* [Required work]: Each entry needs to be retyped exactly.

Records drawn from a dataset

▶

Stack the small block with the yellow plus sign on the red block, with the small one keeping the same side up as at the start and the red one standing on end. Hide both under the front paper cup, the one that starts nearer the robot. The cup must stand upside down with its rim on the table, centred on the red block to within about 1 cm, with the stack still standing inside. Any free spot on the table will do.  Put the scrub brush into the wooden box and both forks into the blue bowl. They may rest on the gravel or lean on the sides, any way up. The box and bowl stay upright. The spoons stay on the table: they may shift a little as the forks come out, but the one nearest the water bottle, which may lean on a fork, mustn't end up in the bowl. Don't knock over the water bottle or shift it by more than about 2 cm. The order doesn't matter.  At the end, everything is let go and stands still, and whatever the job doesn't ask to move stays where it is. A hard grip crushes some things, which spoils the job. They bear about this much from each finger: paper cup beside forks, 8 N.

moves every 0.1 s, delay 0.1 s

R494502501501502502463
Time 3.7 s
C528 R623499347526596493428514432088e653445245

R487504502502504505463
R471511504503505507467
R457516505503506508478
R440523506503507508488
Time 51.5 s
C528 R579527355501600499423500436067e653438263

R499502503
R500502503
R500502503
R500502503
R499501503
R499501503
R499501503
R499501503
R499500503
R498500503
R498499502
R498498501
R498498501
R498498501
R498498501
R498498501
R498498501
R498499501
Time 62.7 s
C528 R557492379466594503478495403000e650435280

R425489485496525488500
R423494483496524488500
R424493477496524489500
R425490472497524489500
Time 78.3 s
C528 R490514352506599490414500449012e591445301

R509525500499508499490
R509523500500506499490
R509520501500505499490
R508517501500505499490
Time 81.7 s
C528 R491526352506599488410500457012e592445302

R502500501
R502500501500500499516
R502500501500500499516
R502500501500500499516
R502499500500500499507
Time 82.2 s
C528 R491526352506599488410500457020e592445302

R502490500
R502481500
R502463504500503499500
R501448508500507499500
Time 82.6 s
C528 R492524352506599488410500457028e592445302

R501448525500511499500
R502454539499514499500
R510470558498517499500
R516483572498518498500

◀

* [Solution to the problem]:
Stack the small block with the yellow plus sign on the red block, with the small one keeping the same side up as at the start and the red one standing on end. Hide both under the front paper cup, the one that starts nearer the robot. The cup must stand upside down with its rim on the table, centred on the red block to within about 1 cm, with the stack still standing inside. Any free spot on the table will do.  Put the scrub brush into the wooden box and both forks into the blue bowl. They may rest on the gravel or lean on the sides, any way up. The box and bowl stay upright. The spoons stay on the table: they may shift a little as the forks come out, but the one nearest the water bottle, which may lean on a fork, mustn't end up in the bowl. Don't knock over the water bottle or shift it by more than about 2 cm. The order doesn't matter.  At the end, everything is let go and stands still, and whatever the job doesn't ask to move stays where it is. A hard grip crushes some things, which spoils the job. They bear about this much from each finger: paper cup beside forks, 8 N.

moves every 0.1 s, delay 0.1 s

R494502501501502502463
Time 3.7 s
C528 R623499347526596493428514432088e653445245

R487504502502504505463
R471511504503505507467
R457516505503506508478
R440523506503507508488
Time 51.5 s
C528 R579527355501600499423500436067e653438263

R499502503
R500502503
R500502503
R500502503
R499501503
R499501503
R499501503
R499501503
R499500503
R498500503
R498499502
R498498501
R498498501
R498498501
R498498501
R498498501
R498498501
R498499501
Time 62.7 s
C528 R557492379466594503478495403000e650435280

R425489485496525488500
R423494483496524488500
R424493477496524489500
R425490472497524489500
Time 78.3 s
C528 R490514352506599490414500449012e591445301

R509525500499508499490
R509523500500506499490
R509520501500505499490
R508517501500505499490
Time 81.7 s
C528 R491526352506599488410500457012e592445302

R502500501
R502500501500500499516
R502500501500500499516
R502500501500500499516
R502499500500500499507
Time 82.2 s
C528 R491526352506599488410500457020e592445302

R502490500
R502481500
R502463504500503499500
R501448508500507499500
Time 82.6 s
C528 R492524352506599488410500457028e592445302

R501448525500511499500
R502454539499514499500
R510470558498517499500
R516483572498518498500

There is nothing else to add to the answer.